Multiwavelets are generated from refinable function vectors by using
multiresolution analysis. In this paper we investigate the
approximation properties of a multivariate refinable function vector
associated with a general dilation matrix in terms of
both the
subdivision operator and the order of sum rules satisfied by the
matrix refinement mask.
Based on a fact about
the sum rules of biorthogonal multiwavelets, a
coset by coset (CBC) algorithm is presented to construct
biorthogonal multiwavelets with arbitrary order of vanishing moments.
More precisely, to obtain biorthogonal
multiwavelets, we have to construct
primal and dual masks.

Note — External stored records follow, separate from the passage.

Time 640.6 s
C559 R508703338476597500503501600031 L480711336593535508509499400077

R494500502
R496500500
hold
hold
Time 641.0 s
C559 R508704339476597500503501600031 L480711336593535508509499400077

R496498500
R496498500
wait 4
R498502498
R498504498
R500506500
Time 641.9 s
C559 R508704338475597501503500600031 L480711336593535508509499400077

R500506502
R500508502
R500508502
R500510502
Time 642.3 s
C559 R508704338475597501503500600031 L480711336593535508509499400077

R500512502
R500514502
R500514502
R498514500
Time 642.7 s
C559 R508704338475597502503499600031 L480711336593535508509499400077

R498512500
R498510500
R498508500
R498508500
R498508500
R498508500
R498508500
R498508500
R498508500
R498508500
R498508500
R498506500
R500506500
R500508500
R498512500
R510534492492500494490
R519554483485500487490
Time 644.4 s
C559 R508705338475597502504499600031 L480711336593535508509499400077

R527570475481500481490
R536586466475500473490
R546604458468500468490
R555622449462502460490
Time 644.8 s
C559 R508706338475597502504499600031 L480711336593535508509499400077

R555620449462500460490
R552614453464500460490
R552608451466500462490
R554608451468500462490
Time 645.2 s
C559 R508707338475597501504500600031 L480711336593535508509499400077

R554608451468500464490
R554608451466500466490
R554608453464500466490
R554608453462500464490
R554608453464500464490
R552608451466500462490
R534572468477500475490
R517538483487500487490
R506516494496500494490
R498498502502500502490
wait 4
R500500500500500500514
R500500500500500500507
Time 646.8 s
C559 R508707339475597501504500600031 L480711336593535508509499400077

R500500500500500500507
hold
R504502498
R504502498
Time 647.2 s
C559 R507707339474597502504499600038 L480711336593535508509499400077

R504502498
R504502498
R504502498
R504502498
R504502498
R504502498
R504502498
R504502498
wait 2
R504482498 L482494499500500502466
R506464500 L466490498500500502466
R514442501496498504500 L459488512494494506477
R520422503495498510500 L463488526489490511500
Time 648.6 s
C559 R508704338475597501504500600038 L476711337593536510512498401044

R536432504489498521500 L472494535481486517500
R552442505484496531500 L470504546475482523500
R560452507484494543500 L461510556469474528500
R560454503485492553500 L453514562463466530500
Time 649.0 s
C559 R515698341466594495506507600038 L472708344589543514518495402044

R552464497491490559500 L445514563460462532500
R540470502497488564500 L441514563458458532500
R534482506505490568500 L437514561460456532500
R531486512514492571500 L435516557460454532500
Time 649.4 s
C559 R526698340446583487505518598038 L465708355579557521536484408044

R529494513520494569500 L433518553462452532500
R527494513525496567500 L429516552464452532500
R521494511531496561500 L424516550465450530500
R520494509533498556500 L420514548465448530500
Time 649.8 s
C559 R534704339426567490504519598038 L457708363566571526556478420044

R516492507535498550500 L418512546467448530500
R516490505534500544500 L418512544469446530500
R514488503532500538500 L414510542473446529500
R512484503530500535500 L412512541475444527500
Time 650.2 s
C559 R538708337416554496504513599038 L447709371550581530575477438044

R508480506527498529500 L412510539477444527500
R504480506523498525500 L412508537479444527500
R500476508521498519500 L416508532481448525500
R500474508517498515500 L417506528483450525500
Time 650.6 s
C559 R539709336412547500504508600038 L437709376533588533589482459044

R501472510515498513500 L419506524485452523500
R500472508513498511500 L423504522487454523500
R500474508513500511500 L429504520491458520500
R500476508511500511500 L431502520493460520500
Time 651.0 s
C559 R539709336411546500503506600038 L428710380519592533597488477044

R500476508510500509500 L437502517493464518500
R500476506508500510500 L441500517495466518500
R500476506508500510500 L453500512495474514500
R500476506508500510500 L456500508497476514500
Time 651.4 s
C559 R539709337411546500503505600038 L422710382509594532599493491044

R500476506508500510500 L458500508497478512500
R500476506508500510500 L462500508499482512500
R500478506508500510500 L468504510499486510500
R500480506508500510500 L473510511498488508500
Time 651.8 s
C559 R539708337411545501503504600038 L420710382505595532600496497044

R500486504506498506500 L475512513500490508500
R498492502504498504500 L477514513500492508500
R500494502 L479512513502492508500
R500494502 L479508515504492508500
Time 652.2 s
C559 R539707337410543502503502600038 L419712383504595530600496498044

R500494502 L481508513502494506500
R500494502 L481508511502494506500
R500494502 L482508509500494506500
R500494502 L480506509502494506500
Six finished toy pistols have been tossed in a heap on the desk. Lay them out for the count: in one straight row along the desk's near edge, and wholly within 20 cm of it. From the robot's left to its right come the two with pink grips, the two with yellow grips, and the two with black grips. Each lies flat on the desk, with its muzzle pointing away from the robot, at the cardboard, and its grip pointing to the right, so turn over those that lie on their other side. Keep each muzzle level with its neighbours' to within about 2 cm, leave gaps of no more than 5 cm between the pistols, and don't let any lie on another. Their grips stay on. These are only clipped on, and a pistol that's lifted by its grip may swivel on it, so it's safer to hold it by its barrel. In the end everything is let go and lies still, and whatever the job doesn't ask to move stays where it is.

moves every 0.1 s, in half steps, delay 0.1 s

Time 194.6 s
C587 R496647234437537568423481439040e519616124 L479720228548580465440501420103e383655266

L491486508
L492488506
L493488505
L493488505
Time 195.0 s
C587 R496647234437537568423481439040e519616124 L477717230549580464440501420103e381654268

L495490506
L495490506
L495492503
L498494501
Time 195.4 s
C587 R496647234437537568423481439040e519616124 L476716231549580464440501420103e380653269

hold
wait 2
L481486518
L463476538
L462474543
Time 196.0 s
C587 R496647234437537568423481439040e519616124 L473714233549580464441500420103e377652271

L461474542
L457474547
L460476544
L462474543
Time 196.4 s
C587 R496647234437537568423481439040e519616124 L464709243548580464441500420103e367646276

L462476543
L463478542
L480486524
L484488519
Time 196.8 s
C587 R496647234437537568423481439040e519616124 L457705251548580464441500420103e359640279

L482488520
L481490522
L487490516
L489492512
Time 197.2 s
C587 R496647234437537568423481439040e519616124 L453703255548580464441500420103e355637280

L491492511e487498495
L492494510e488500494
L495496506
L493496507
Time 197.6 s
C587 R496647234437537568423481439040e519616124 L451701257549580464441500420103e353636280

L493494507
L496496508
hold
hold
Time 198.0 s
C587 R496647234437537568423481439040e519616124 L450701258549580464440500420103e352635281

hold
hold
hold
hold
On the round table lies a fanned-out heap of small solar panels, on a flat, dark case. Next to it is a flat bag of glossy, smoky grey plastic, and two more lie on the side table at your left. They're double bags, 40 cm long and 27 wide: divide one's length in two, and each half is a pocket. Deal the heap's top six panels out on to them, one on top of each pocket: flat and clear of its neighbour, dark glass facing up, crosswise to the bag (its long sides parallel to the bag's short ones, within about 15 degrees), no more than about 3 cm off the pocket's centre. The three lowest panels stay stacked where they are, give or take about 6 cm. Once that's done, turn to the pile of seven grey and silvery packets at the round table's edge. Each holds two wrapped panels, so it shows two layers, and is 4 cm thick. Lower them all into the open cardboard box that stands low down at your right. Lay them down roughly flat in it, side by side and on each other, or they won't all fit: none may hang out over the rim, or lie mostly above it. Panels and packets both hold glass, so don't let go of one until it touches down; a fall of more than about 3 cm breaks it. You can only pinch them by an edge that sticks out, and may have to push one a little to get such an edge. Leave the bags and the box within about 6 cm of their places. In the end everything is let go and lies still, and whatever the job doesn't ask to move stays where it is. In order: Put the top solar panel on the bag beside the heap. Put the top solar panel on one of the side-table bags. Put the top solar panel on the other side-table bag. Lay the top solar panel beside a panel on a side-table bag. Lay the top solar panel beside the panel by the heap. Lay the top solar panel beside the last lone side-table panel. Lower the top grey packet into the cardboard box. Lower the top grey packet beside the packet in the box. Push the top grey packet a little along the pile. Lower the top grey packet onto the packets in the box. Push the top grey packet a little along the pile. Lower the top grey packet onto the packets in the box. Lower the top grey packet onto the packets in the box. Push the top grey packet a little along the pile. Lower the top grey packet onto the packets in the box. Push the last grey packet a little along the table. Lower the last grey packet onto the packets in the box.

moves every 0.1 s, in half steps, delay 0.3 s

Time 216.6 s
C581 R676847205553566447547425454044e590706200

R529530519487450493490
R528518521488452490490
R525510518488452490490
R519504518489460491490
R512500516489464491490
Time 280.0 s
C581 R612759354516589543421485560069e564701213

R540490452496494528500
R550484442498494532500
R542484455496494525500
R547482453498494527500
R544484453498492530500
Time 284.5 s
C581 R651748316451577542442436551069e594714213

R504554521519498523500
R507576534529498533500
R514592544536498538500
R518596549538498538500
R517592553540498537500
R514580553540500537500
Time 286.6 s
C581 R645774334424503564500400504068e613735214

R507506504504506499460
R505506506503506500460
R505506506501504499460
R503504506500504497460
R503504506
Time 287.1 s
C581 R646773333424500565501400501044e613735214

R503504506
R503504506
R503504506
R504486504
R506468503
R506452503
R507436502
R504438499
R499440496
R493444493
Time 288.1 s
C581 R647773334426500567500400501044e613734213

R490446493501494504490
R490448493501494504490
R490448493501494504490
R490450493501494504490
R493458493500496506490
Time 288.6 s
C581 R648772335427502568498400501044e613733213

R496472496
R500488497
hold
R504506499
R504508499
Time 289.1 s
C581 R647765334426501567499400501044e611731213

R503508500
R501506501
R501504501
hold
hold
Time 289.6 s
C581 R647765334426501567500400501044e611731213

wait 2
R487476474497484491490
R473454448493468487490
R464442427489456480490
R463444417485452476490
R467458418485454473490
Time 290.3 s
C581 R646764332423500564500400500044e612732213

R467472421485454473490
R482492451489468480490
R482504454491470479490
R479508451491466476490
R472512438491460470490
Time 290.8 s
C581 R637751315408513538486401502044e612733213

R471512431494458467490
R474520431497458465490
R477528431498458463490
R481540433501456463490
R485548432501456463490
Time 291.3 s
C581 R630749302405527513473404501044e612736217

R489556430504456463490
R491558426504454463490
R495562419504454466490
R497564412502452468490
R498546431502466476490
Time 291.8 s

Given any primal matrix mask $a$ and a general
dilation matrix $M$,
the proposed CBC algorithm
reduces the construction of all dual masks of $a$, which
satisfy the
sum rules of arbitrary order, to a problem of solving
a well organized system
of linear equations.
We prove in a constructive way that for any given
primal mask $a$ with a dilation matrix $M$ and for
any positive integer $k$, we can always construct a dual mask $\wt a$
of $a$ such that $\wt a$ satisfies the sum rules of order $k$.
In addition, we provide a general way for the construction of
Hermite interpolatory matrix masks in the univariate setting with any
dilation factors.
From such Hermite interpolatory masks, smooth Hermite interpolants,
including the well known cubic Hermite splines as a special case,
are obtained and are used to construct biorthogonal multiwavelets.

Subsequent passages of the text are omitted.